Research Overview
The Siegel Lab develops novel enzyme catalysts through a combination of dry-lab computational tools coupled with wet-lab genetic, microbiological, and analytical chemical methods. The general workflow follows the Design-Build-Test cycle. Design: Computational tools are used and developed to model to predict optimal protein sequence and structures that are hypothesized to enable catalysis. Build: Genes that encode the design protein sequences are synthesized, and their corresponding protein products are produced. Test: We use a combination of analytical chemistry techniques (e.g. fluorescence and absorbance spectrophotometry, liquid and gas chromatography, mass spectrometry, and NMR) to characterize the functionality of the computationally designed enzymes. In some cases, the proteins will be purified for in vitro kinetic characterization.

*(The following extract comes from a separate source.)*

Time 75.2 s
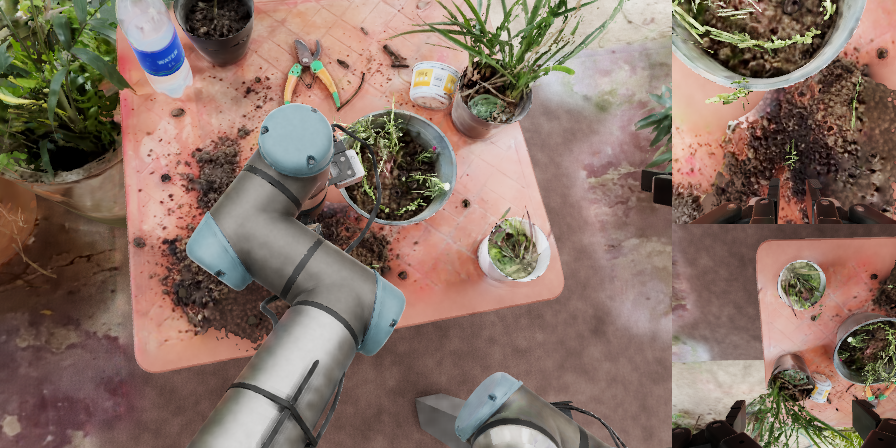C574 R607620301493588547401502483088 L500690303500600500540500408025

In other cases, we will build in vivo systems to determine titer, productivity, and yield. This is done both on our own and in collaboration with groups around the world.

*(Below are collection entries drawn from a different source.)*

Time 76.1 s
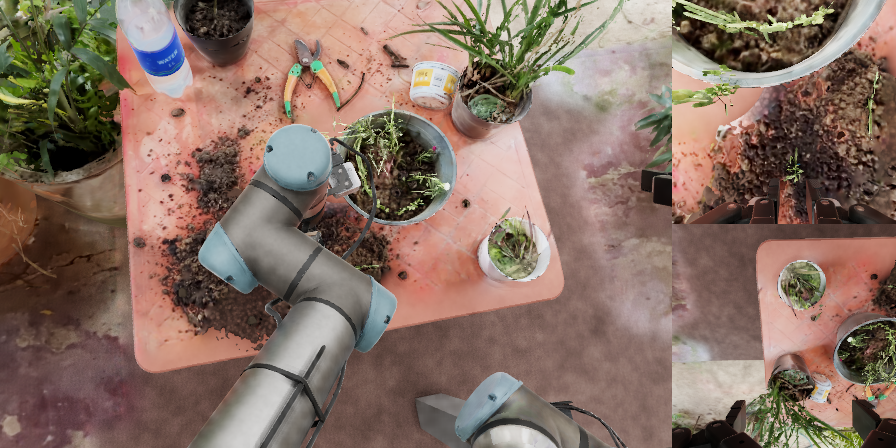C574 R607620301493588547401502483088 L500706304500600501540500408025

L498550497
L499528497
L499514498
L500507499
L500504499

Unlocking the Hidden Potential of Our Food System
Due to the incredible advances in computational, genetic, and analytical technologies we have a unique opportunity to transform our food system to enable safe, sustainable, and secure nutrition for all. While personalized nutrition that maximizes natural resource utilization and human health outcomes is not a new goal, the ability to achieve this goal is finally possible. In the Siegel lab we are utilizing computational, genetic, and analytical technologies to discover and design enzymes that unlock the hidden potential of our food system. Through these efforts we aim to deliver unprecedented nutritional benefits from the foods we eat, while minimizing the resources needed for production, and without requiring us to move away from the foods we love that often define our cultural heritage and identity.
Next Generation Therapeutics
Proteins are the fastest growing sector of therapeutics. We plan to generate next generation protein therapies by developing enzyme catalysts with highly targeted functions. This will enable highly specific molecular reactions to be catalyzed in the human body with minimal side effects. We will focus on developing novel protein therapeutics that could potentially enable novel treatments for cancer, autoimmune disorders, diabetes, and obesity.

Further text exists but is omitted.